Use ( ) in regexp and group(1) in python to retrieve the captured string (re.search will return None if it doesn't find the result, so don't use group() directly):
title_search = re.search('<title>(.*)</title>', html, re.IGNORECASE)
if title_search:
title = title_search.group(1)
Note that starting in Python 3.8, and the introduction of assignment expressions (PEP 572) (:= operator), it's possible to improve a bit on Krzysztof Krasoń's solution by capturing the match result directly within the if condition as a variable and re-use it in the condition's body:
# pattern = '<title>(.*)</title>'
# text = '<title>hello</title>'
if match := re.search(pattern, text, re.IGNORECASE):
title = match.group(1)
# hello
Try using capturing groups:
title = re.search('<title>(.*)</title>', html, re.IGNORECASE).group(1)

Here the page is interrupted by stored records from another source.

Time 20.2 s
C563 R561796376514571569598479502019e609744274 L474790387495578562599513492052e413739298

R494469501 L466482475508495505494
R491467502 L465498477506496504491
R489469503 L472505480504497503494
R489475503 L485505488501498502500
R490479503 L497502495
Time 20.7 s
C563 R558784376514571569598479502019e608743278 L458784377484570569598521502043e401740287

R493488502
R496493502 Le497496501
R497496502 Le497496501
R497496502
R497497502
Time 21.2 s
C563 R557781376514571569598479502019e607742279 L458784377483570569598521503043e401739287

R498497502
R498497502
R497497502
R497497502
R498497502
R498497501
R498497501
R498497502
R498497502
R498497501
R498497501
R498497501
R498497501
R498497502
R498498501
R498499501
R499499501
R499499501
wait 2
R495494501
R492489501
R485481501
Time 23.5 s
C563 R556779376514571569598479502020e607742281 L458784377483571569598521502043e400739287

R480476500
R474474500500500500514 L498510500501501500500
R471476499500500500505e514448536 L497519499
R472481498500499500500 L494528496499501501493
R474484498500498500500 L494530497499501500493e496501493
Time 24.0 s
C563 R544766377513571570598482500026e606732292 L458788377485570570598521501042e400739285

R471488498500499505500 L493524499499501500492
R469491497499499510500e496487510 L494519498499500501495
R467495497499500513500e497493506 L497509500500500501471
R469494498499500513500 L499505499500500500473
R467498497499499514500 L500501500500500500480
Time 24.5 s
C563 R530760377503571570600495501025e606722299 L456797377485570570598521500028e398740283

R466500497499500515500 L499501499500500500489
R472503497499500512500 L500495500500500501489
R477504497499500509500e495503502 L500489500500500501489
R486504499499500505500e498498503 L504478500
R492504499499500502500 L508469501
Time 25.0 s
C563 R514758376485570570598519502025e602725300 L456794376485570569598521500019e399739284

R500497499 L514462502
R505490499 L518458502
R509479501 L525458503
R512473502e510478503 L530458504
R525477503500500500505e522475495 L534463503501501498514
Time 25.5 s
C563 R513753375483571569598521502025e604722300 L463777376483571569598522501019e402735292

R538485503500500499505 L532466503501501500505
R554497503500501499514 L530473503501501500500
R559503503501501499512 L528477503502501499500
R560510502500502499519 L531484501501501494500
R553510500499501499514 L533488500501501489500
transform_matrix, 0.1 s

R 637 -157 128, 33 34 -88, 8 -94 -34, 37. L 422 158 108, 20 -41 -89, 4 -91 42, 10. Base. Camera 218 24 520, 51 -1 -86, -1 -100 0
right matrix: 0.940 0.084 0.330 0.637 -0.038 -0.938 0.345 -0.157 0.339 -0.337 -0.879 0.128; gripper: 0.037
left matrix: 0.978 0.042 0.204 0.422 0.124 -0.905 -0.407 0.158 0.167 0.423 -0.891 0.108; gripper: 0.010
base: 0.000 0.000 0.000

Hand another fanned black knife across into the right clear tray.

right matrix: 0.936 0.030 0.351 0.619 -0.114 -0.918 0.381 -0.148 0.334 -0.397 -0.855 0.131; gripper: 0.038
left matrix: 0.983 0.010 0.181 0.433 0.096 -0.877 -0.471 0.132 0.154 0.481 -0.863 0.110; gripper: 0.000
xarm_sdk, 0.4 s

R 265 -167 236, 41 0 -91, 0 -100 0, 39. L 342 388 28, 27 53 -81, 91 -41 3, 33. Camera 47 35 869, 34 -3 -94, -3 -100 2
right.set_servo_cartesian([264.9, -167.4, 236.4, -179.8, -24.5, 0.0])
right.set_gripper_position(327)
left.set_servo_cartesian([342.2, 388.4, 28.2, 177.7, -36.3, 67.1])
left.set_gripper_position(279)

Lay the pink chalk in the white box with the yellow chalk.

May I recommend you to Beautiful Soup. Soup is a very good lib to parse all of your html document.
soup = BeatifulSoup(html_doc)
titleName = soup.title.name
Try:
title = re.search('<title>(.*)</title>', html, re.IGNORECASE).group(1)
re.search('<title>(.*)</title>', s, re.IGNORECASE).group(1)
The provided pieces of code do not cope with Exceptions
May I suggest
getattr(re.search(r"<title>(.*)</title>", s, re.IGNORECASE), 'groups', lambda:[u""])()[0]
This returns an empty string by default if the pattern has not been found, or the first match.
I'd think this should suffice:
#!python
import re
pattern = re.compile(r'<title>([^<]*)</title>', re.MULTILINE|re.IGNORECASE)
pattern.search(text)
... assuming that your text (HTML) is in a variable named "text."
This also assumes that there are no other HTML tags which can be legally embedded inside of an HTML TITLE tag and there exists no way to legally embed any other < character within such a container/block.
However ...
Don't use regular expressions for HTML parsing in Python. Use an HTML parser! (Unless you're going to write a full parser, which would be a of extra, and redundant work when various HTML, SGML and XML parsers are already in the standard libraries).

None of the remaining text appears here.